Telapak tangan Nia mendarat keras di pipi Nanda.

Arlita terdiam melihat Nia tiba-tiba menampar wajah Nanda. Ia benar-benat tidak tahu harus berbuat apa.

“Kalau belum nikah, kamu boleh berhubungan sama perempuan mana aja. Tapi kamu sudah menikah. Harusnya kamu menghargai pernikahan kamu. Kamu malah pelihara perempuan yang bisanya Cuma morotin duitmu ini, hah!?” seru Nia penuh emosi.

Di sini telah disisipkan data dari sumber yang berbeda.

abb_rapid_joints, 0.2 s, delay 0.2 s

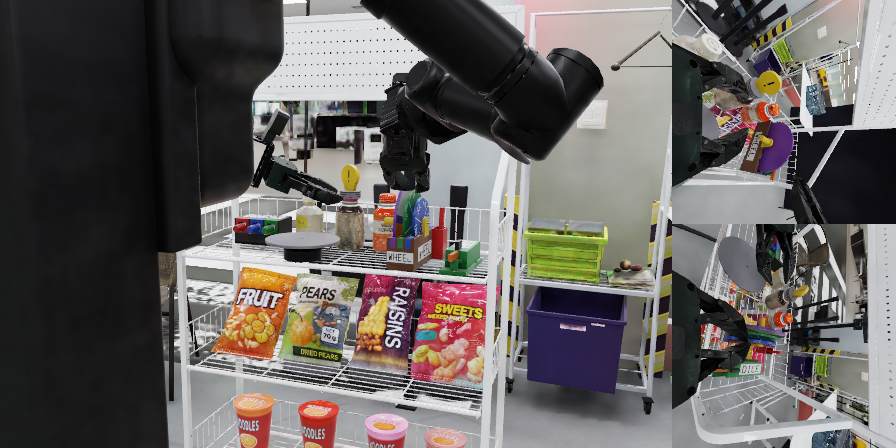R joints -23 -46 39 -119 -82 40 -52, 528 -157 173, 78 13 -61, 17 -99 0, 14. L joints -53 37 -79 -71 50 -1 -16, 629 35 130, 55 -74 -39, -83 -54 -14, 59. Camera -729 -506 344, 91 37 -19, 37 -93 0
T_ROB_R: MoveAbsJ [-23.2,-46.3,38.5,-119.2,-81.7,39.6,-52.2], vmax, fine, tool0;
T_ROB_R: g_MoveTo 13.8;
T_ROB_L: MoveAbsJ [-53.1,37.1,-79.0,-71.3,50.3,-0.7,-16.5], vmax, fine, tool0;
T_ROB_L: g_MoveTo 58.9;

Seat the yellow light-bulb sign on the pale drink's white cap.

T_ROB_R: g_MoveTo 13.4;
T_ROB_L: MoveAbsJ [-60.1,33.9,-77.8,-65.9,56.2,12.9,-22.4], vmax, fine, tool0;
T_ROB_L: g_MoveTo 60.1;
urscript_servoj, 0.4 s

Nanda terdiam sambil memegangi pipinya yang memanas.

“Belanjaan ini semua, Nanda yang bayarin ‘kan?” tanya Nia sambil menatap wajah Arlita.

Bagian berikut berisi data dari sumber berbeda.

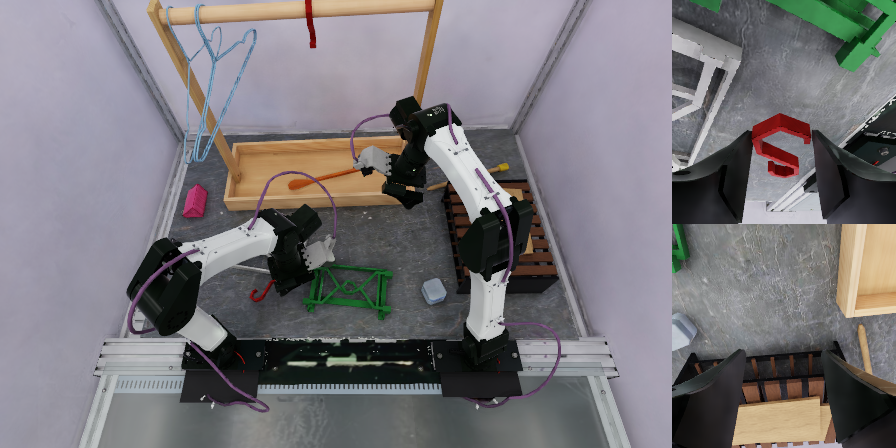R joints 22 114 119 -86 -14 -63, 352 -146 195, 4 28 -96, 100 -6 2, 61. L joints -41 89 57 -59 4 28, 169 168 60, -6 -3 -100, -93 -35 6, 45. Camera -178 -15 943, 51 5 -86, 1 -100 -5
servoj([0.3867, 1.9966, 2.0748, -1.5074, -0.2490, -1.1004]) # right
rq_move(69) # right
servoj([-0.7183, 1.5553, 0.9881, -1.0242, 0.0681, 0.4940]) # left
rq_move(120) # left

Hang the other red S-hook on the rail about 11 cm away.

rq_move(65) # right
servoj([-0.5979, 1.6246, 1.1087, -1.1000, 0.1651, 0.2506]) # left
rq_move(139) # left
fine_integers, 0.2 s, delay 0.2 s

Arlita mengangguk kecil sambil. “Iya, Tante.”

“Kunci apartemen ini mana?” tanya Nia sambil menengadahkan telapak tangannya.

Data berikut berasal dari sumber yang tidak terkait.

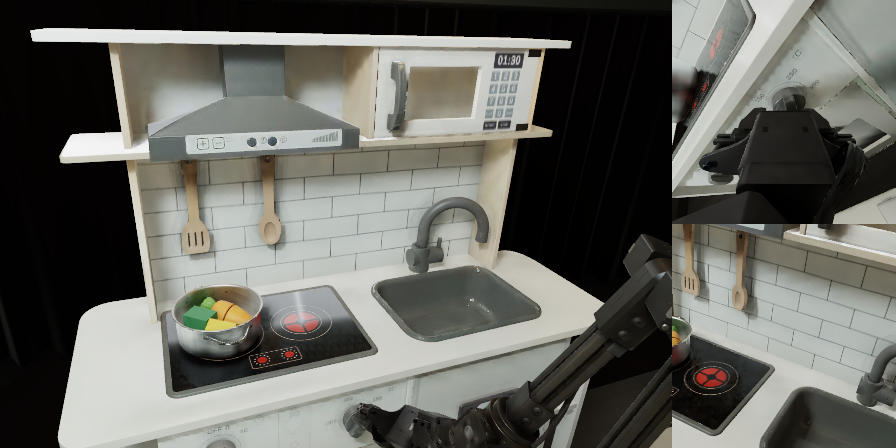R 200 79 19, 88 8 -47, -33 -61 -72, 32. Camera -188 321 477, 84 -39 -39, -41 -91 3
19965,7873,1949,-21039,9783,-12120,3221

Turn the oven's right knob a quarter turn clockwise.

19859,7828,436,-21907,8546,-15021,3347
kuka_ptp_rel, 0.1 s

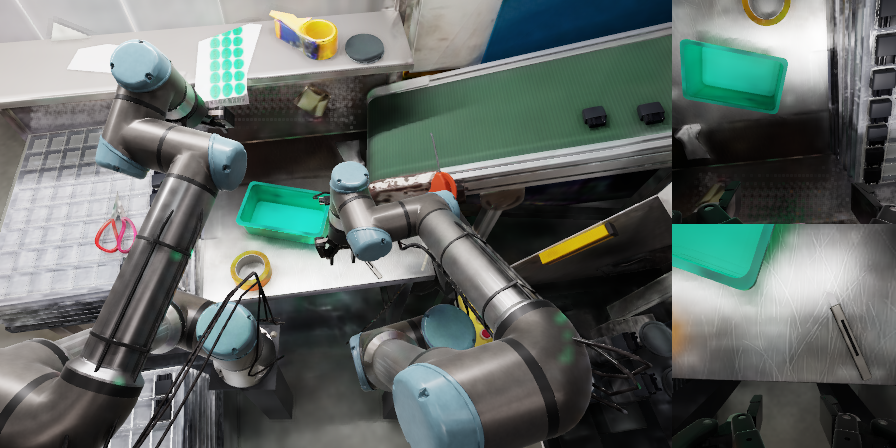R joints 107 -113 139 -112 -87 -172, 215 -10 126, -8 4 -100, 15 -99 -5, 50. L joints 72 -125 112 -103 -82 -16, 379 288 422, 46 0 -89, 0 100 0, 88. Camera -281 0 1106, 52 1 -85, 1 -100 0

“Ma, nggak harus kayak gini ‘kan?” tanya Nanda sambil menatap wajah mamanya.

“Dia bisa pakai apartemen ini karena mama memang ingin membantu dia. Bukan memberikannya begitu saja. Apalagi lihat kelakuannya kayak gini. Mama jadi nggak respect. Bisa-bisanya masih morotin kamu. Pasahal dia tahu kalau kamu sudah beristri,” tutur Nia.

“Tante, aku tinggal di mana?” tanya Arlita dengan mata berkaca-kaca.

Nia menghela napas. “Tante kasih kamu waktu selama satu minggu untuk cari tempat tinggal. Semua yang dimiliki Nanda, bukan milikmu!”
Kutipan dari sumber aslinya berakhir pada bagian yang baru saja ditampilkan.